Ainsi, s’il n’est plus question de racheter un carnet d’adresses à proprement parler, les locaux et le matériel se vendent encore, à condition d’être en bon état et que les murs respectent les nouvelles normes d’accessibilité. En s’installant en juillet 2016, le Dr Drubay les a rachetés à un médecin, le soulageant des charges afférentes au cabinet. Vendre ses parts, ses murs ou son matériel peut rapidement devenir vital pour le futur retraité, notamment dans un cabinet de groupe. Il est vivement conseillé d’anticiper cette transaction. Car patients et murs représentent un fil à la patte tant pour le futur retraité qui va continuer à payer les charges liées aux locaux jusqu’à la vente, que pour les médecins associés qui doivent en assumer les patients.

« Un cabinet bien organisé avec un exercice regroupé, parfaitement informatisé et disposant d’une secrétaire n’aura pas de difficulté à trouver un repreneur, fait remarquer Yannick Schmidt.
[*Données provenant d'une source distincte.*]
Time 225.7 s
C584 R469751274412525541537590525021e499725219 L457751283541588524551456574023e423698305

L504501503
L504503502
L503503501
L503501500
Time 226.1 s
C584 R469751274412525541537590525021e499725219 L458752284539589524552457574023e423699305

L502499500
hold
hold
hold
Il ne faut plus raisonner en chiffre d’affaires, mais en qualité d’exercice. » Et apprendre à valoriser cette caractéristique du cabinet. Car, a contrario de la patientèle, la qualité d’exercice se revend bien. Désormais, le patrimoine d’un généraliste s’estime sur la valeur des murs, du matériel et d’une organisation efficace, non plus uniquement sur sa patientèle.

Comment vendre ?

« Face à ce constat, deux réponses sont possibles, explique Luc Fialletout. Tout d’abord, certains praticiens privilégient désormais une transmission progressive, à travers des associations leur permettant de concrétiser des potentiels de développement et de valoriser leur cabinet en amont de leur départ en retraite. Les SEL (4) facilitent de telles opérations-transmissions progressives, tant au bénéfice de jeunes associés qui ne subissent pas les mêmes inconvénients que des praticiens approchant de la retraite. Par ailleurs, le concept d’entreprise libérale se développe en médecine, avec la création de maisons de santé pluridisciplinaires et de regroupements de praticiens. Les individus s’effacent ainsi au profit d’organisations à même de dégager de la valeur » et dont les parts seront plus facilement vendables.
 

A contrario de la patientèle, la qualité d’exercice se revend bien.
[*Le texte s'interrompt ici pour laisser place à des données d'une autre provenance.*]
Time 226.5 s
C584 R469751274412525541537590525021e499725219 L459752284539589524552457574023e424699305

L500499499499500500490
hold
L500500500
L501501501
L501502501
Participation aux charges, première étape dans l’installation

« La collaboration libérale est une option intéressante pour les deux parties », confirme Yannick Schmidt, qui précise que ce statut est très utilisé chez les avocats et les experts-comptables et se répand en médecine. « En versant une redevance mensuelle au médecin avec lequel il collabore et dont il partage les locaux, le jeune généraliste s’acquitte de la participation aux frais du cabinet. Celle-ci peut également prendre la forme d’un pourcentage de ses honoraires que le praticien reverse au médecin propriétaire du cabinet. » Ce forfait à la consultation, estimé à 20/30 % de sa valeur, n’est intéressant que dans le cas d’une faible activité du médecin collaborateur. Dans le cas inverse, ce dernier se verrait contraint de reverser des sommes trop importantes au détenteur du cabinet. Mieux vaut alors s’acquitter simplement d’un forfait mensuel correspondant aux frais réels du cabinet.

Pourcentage ou forfait, la participation au financement des charges permet à celui qui s’installe de développer sa clientèle et de récupérer, à terme, une partie de celle du futur retraité. « C’est une première étape dans l’installation », explique le vice-président de ReAGJIR. Elle permet au médecin sortant non pas de s’enrichir, mais de réduire ses charges et de partir l’esprit tranquille vis-à-vis de ses patients, qui conservent un médecin traitant.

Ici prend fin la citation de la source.